An Bord Pleanála has overturned a grant of permission for construction of an ocean wall at Donald Trump’s golf club resort at Doonbeg in Co Clare.
The Board said it was not satisfied the proposed development would not adversely affect the integrity of the Carrowmore Dunes Special Area of Conservation.
The news comes as it emerged the resort is the latest to fall victim to the Covid 19 pandemic and will close its doors until early next month.
During the Summer and Winter season, the resort is the largest employer in west Clare and General Manager at the resort, Joe Russell confirmed on Wednesday that the resort is closed until April 3rd.
Mr Russell stated that a review is ongoing and similar to all other businesses.
He stated: “Safety of all is the greatest concern.”
Mr Russell stated that the decision to close temporarily was made following a recommendation from all agencies and from the Irish Hotels’ Federation (IHF) which he said “has been terrific”.
Mr Russell stated that the Trump Organisation in the United States has been “very supportive”.
The controversial wall plan at the resort is for a 38,000-tonne rock barrier to protect three holes and other coastal erosion management works at Carrowmore Dunes, White Strand, Doughmore Bay, Doonbeg and Trump International Golf Links and Hotel, Doonbeg.

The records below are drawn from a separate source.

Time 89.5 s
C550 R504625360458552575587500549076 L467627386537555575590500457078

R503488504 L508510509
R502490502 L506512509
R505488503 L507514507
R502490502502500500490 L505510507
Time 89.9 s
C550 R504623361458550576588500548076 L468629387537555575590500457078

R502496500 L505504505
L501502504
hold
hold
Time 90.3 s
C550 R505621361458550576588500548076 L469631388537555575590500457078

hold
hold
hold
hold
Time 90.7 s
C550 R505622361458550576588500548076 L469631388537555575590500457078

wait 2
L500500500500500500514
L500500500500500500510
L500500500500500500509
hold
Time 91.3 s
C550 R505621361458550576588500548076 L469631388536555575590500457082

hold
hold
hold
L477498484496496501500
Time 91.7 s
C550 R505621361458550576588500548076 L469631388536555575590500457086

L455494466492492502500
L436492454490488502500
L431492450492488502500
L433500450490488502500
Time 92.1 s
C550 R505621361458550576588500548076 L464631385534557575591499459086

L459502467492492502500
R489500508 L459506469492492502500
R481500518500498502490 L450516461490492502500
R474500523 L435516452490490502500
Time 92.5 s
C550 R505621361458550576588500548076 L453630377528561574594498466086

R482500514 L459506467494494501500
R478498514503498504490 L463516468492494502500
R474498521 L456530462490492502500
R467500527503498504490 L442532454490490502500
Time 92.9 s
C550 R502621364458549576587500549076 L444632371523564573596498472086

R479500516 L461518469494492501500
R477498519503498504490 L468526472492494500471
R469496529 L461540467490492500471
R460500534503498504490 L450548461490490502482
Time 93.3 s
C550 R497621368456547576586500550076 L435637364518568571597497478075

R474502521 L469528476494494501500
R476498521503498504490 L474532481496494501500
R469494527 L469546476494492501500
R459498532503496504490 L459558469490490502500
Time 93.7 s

The proposal included provision of two new protection structures at the dunes and involved excavation of existing
sand, the use of sheet piling backstops with soil nailing, geotextile underlay, armourstone protection to the sheet piles, with sand and cobbles on the beach being used to form a dune profile over a distance of 609 metres approximately at the southern end of Doughmore Bay, adjacent to and west of the hotel.
The works were planned to be over a distance of 256 metres approximately at the northern end of Doughmore Bay, west of the golf course.
Clare County Council had in 2018 granted permission for the development but its decision was appealed to An Bord Pleanála by several parties, including Friends of the Irish Environment and environmentalist Peter Sweetman.
Mr Sweetman also secured leave for a High Court judicial review of the Council's decision which proceedings were put on hold pending the outcome of the ABP appeal.
In a decision published on March 12th last, the Board refused permission.
The Board said it was not satisfied the proposed development would not result in adverse effects on the physical structure, functionality and sediment supply of dune habitat within the Carrowmore Dunes Special Area of Conservation (SAC).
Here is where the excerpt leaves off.